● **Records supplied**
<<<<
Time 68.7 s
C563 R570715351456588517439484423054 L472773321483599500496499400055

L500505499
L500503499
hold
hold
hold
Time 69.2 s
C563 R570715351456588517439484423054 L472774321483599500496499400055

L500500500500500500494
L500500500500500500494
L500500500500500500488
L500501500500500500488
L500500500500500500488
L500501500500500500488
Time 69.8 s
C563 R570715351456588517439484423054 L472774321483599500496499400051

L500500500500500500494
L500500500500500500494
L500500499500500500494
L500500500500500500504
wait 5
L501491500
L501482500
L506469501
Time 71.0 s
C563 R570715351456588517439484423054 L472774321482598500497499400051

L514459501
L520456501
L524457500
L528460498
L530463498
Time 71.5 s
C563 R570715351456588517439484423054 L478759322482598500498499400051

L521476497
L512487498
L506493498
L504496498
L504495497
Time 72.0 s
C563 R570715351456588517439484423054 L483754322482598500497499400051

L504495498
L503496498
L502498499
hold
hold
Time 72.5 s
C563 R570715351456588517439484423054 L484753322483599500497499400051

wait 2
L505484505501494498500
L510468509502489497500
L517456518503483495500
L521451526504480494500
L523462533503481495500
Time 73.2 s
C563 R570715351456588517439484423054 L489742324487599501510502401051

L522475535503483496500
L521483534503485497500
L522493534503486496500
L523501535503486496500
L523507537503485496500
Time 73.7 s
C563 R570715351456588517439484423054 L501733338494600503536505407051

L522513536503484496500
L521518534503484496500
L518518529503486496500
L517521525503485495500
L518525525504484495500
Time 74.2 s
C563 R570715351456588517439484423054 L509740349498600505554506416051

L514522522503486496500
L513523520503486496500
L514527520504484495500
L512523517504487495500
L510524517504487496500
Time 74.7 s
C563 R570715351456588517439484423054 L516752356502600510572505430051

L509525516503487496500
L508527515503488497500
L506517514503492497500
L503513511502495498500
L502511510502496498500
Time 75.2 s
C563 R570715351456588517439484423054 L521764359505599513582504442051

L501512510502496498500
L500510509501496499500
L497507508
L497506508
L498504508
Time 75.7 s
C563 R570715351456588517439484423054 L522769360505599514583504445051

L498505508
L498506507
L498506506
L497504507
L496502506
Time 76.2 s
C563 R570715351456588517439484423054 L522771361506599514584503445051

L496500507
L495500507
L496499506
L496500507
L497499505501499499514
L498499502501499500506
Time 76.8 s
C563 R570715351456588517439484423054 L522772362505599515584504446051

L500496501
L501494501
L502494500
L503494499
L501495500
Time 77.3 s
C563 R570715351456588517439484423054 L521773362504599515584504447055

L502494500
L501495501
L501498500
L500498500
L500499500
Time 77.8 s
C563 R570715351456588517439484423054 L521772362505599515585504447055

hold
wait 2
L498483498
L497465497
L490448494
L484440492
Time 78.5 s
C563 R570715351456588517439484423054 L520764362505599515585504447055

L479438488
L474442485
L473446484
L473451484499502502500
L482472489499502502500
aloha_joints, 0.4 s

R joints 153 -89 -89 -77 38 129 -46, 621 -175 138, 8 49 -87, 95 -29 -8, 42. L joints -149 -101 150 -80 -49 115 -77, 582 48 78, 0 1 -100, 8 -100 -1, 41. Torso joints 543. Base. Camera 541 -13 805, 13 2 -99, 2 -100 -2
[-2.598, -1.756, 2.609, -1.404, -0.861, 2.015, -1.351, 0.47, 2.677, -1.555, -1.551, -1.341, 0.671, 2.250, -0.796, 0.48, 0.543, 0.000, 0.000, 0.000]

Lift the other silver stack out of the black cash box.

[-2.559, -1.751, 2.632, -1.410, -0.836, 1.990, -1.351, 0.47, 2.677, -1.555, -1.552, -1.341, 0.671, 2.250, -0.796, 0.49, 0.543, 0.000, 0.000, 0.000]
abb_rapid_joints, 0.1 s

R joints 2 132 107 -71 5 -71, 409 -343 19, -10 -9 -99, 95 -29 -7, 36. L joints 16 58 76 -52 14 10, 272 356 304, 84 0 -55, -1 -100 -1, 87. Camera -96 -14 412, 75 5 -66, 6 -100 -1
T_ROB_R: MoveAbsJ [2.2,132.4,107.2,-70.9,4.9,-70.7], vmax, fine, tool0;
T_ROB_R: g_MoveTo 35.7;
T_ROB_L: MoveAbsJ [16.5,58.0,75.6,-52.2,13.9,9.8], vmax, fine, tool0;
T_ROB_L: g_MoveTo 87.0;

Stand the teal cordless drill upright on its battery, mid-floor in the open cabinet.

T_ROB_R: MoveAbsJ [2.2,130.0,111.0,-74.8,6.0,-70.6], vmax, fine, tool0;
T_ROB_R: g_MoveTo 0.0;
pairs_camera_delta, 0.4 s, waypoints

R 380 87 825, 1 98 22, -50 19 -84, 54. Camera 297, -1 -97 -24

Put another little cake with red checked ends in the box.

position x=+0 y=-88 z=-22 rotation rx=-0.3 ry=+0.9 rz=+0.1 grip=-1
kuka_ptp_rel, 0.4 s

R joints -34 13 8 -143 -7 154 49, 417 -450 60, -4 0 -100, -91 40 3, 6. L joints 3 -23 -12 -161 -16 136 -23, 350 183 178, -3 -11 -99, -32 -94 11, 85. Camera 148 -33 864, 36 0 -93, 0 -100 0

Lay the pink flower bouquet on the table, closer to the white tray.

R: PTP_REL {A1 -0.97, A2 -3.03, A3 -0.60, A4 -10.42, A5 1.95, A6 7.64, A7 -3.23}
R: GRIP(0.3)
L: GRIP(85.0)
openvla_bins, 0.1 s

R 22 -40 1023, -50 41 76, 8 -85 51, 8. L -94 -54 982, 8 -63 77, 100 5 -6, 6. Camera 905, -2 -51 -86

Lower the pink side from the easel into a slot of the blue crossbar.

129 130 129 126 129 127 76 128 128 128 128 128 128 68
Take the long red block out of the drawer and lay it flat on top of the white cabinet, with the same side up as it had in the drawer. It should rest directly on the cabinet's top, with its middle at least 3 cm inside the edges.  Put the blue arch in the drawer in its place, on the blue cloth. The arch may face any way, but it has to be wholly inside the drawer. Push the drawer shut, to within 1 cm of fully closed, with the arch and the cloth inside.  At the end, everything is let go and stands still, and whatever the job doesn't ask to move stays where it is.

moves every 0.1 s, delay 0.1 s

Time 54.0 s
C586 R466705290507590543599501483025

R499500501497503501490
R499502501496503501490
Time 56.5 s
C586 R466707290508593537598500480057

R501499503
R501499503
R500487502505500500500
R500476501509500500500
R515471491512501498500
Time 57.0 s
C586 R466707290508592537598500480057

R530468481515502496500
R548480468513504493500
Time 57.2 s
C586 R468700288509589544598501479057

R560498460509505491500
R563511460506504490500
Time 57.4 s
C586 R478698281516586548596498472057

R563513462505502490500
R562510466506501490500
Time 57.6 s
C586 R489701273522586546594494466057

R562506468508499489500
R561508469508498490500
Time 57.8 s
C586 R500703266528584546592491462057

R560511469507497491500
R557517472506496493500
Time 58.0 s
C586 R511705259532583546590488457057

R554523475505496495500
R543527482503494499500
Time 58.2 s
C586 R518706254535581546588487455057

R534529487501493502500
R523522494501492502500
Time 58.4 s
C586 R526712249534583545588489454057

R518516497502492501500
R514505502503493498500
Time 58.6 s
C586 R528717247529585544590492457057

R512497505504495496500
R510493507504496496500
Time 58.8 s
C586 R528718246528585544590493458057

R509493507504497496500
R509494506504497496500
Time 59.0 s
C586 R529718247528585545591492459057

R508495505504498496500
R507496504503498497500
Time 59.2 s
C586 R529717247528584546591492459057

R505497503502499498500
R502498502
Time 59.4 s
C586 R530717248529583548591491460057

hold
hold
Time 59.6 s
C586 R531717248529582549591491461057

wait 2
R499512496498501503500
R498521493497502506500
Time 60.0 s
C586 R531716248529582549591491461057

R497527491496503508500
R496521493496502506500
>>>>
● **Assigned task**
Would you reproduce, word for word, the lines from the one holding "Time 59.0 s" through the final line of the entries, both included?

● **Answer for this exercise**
Time 59.0 s
C586 R529718247528585545591492459057

R508495505504498496500
R507496504503498497500
Time 59.2 s
C586 R529717247528584546591492459057

R505497503502499498500
R502498502
Time 59.4 s
C586 R530717248529583548591491460057

hold
hold
Time 59.6 s
C586 R531717248529582549591491461057

wait 2
R499512496498501503500
R498521493497502506500
Time 60.0 s
C586 R531716248529582549591491461057

R497527491496503508500
R496521493496502506500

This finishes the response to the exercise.